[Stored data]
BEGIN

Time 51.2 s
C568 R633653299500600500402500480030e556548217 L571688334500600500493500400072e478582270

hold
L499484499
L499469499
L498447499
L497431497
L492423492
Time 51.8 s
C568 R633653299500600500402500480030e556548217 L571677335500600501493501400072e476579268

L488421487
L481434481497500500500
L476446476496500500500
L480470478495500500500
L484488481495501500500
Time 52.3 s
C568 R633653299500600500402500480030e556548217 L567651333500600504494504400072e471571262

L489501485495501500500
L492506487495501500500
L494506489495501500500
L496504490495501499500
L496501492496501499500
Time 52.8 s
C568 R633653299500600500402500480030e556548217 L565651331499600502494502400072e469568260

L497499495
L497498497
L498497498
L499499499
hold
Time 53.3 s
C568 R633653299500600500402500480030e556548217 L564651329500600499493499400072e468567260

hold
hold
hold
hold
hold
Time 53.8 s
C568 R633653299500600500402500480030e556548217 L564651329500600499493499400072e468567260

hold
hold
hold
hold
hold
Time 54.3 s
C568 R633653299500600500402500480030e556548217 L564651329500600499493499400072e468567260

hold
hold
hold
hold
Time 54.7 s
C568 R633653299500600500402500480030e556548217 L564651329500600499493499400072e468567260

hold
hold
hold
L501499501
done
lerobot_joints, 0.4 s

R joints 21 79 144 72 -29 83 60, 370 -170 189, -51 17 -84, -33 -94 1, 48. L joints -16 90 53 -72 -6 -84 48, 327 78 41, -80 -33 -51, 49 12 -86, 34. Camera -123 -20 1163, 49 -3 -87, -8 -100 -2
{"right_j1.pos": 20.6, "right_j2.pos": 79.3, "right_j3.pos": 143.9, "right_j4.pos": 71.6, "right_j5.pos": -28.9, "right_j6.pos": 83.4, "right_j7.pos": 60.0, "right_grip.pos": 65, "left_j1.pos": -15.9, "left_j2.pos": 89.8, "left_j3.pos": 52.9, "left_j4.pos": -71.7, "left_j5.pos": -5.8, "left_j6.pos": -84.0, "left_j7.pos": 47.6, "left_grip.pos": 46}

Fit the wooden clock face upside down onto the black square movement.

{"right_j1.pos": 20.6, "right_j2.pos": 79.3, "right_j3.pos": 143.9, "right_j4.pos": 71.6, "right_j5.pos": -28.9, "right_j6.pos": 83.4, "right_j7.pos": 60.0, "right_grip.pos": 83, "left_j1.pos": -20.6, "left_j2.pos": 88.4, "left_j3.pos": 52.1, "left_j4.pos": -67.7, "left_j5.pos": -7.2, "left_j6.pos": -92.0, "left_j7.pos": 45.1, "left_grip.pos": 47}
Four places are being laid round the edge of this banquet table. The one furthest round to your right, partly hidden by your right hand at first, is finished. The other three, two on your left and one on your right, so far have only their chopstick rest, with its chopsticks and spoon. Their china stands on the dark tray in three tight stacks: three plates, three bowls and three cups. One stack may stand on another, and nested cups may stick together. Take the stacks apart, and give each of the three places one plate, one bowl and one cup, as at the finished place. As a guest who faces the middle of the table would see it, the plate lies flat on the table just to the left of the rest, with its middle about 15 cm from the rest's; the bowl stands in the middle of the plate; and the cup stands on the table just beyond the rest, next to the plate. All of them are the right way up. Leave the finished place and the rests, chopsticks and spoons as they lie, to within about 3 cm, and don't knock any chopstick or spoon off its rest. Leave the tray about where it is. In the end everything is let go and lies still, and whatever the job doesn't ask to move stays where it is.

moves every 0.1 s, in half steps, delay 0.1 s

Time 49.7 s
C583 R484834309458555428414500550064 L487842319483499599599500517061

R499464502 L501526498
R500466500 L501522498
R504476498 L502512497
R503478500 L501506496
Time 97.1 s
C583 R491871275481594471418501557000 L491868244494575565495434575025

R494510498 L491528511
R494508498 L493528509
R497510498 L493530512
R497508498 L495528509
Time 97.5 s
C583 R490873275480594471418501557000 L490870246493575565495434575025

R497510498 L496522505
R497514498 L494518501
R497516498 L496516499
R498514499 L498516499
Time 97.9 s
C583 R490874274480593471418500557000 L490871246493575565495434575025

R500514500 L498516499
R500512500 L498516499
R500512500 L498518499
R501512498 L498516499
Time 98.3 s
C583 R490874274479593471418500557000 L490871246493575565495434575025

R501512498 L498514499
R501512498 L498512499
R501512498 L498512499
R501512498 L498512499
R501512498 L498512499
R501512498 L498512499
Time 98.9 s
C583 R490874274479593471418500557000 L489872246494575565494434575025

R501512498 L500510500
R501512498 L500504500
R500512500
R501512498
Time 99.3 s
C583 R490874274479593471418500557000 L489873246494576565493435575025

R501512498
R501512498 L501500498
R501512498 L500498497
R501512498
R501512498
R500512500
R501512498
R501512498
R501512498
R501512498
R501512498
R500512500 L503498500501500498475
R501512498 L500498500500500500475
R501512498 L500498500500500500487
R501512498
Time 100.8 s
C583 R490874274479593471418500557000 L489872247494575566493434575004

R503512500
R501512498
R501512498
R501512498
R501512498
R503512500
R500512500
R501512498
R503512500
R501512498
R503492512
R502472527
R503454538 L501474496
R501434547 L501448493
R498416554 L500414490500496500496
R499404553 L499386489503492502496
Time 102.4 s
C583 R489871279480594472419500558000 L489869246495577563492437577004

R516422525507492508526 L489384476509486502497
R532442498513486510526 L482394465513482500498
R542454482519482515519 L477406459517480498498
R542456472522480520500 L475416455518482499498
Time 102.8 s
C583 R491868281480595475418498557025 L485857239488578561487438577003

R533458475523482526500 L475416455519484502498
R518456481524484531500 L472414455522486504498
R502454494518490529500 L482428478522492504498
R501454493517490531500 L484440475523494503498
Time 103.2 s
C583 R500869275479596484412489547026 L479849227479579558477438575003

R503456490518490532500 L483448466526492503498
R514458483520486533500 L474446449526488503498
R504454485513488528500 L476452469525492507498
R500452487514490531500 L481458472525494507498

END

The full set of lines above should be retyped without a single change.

Time 51.2 s
C568 R633653299500600500402500480030e556548217 L571688334500600500493500400072e478582270

hold
L499484499
L499469499
L498447499
L497431497
L492423492
Time 51.8 s
C568 R633653299500600500402500480030e556548217 L571677335500600501493501400072e476579268

L488421487
L481434481497500500500
L476446476496500500500
L480470478495500500500
L484488481495501500500
Time 52.3 s
C568 R633653299500600500402500480030e556548217 L567651333500600504494504400072e471571262

L489501485495501500500
L492506487495501500500
L494506489495501500500
L496504490495501499500
L496501492496501499500
Time 52.8 s
C568 R633653299500600500402500480030e556548217 L565651331499600502494502400072e469568260

L497499495
L497498497
L498497498
L499499499
hold
Time 53.3 s
C568 R633653299500600500402500480030e556548217 L564651329500600499493499400072e468567260

hold
hold
hold
hold
hold
Time 53.8 s
C568 R633653299500600500402500480030e556548217 L564651329500600499493499400072e468567260

hold
hold
hold
hold
hold
Time 54.3 s
C568 R633653299500600500402500480030e556548217 L564651329500600499493499400072e468567260

hold
hold
hold
hold
Time 54.7 s
C568 R633653299500600500402500480030e556548217 L564651329500600499493499400072e468567260

hold
hold
hold
L501499501
done
lerobot_joints, 0.4 s

R joints 21 79 144 72 -29 83 60, 370 -170 189, -51 17 -84, -33 -94 1, 48. L joints -16 90 53 -72 -6 -84 48, 327 78 41, -80 -33 -51, 49 12 -86, 34. Camera -123 -20 1163, 49 -3 -87, -8 -100 -2
{"right_j1.pos": 20.6, "right_j2.pos": 79.3, "right_j3.pos": 143.9, "right_j4.pos": 71.6, "right_j5.pos": -28.9, "right_j6.pos": 83.4, "right_j7.pos": 60.0, "right_grip.pos": 65, "left_j1.pos": -15.9, "left_j2.pos": 89.8, "left_j3.pos": 52.9, "left_j4.pos": -71.7, "left_j5.pos": -5.8, "left_j6.pos": -84.0, "left_j7.pos": 47.6, "left_grip.pos": 46}

Fit the wooden clock face upside down onto the black square movement.

{"right_j1.pos": 20.6, "right_j2.pos": 79.3, "right_j3.pos": 143.9, "right_j4.pos": 71.6, "right_j5.pos": -28.9, "right_j6.pos": 83.4, "right_j7.pos": 60.0, "right_grip.pos": 83, "left_j1.pos": -20.6, "left_j2.pos": 88.4, "left_j3.pos": 52.1, "left_j4.pos": -67.7, "left_j5.pos": -7.2, "left_j6.pos": -92.0, "left_j7.pos": 45.1, "left_grip.pos": 47}
Four places are being laid round the edge of this banquet table. The one furthest round to your right, partly hidden by your right hand at first, is finished. The other three, two on your left and one on your right, so far have only their chopstick rest, with its chopsticks and spoon. Their china stands on the dark tray in three tight stacks: three plates, three bowls and three cups. One stack may stand on another, and nested cups may stick together. Take the stacks apart, and give each of the three places one plate, one bowl and one cup, as at the finished place. As a guest who faces the middle of the table would see it, the plate lies flat on the table just to the left of the rest, with its middle about 15 cm from the rest's; the bowl stands in the middle of the plate; and the cup stands on the table just beyond the rest, next to the plate. All of them are the right way up. Leave the finished place and the rests, chopsticks and spoons as they lie, to within about 3 cm, and don't knock any chopstick or spoon off its rest. Leave the tray about where it is. In the end everything is let go and lies still, and whatever the job doesn't ask to move stays where it is.

moves every 0.1 s, in half steps, delay 0.1 s

Time 49.7 s
C583 R484834309458555428414500550064 L487842319483499599599500517061

R499464502 L501526498
R500466500 L501522498
R504476498 L502512497
R503478500 L501506496
Time 97.1 s
C583 R491871275481594471418501557000 L491868244494575565495434575025

R494510498 L491528511
R494508498 L493528509
R497510498 L493530512
R497508498 L495528509
Time 97.5 s
C583 R490873275480594471418501557000 L490870246493575565495434575025

R497510498 L496522505
R497514498 L494518501
R497516498 L496516499
R498514499 L498516499
Time 97.9 s
C583 R490874274480593471418500557000 L490871246493575565495434575025

R500514500 L498516499
R500512500 L498516499
R500512500 L498518499
R501512498 L498516499
Time 98.3 s
C583 R490874274479593471418500557000 L490871246493575565495434575025

R501512498 L498514499
R501512498 L498512499
R501512498 L498512499
R501512498 L498512499
R501512498 L498512499
R501512498 L498512499
Time 98.9 s
C583 R490874274479593471418500557000 L489872246494575565494434575025

R501512498 L500510500
R501512498 L500504500
R500512500
R501512498
Time 99.3 s
C583 R490874274479593471418500557000 L489873246494576565493435575025

R501512498
R501512498 L501500498
R501512498 L500498497
R501512498
R501512498
R500512500
R501512498
R501512498
R501512498
R501512498
R501512498
R500512500 L503498500501500498475
R501512498 L500498500500500500475
R501512498 L500498500500500500487
R501512498
Time 100.8 s
C583 R490874274479593471418500557000 L489872247494575566493434575004

R503512500
R501512498
R501512498
R501512498
R501512498
R503512500
R500512500
R501512498
R503512500
R501512498
R503492512
R502472527
R503454538 L501474496
R501434547 L501448493
R498416554 L500414490500496500496
R499404553 L499386489503492502496
Time 102.4 s
C583 R489871279480594472419500558000 L489869246495577563492437577004

R516422525507492508526 L489384476509486502497
R532442498513486510526 L482394465513482500498
R542454482519482515519 L477406459517480498498
R542456472522480520500 L475416455518482499498
Time 102.8 s
C583 R491868281480595475418498557025 L485857239488578561487438577003

R533458475523482526500 L475416455519484502498
R518456481524484531500 L472414455522486504498
R502454494518490529500 L482428478522492504498
R501454493517490531500 L484440475523494503498
Time 103.2 s
C583 R500869275479596484412489547026 L479849227479579558477438575003

R503456490518490532500 L483448466526492503498
R514458483520486533500 L474446449526488503498
R504454485513488528500 L476452469525492507498
R500452487514490531500 L481458472525494507498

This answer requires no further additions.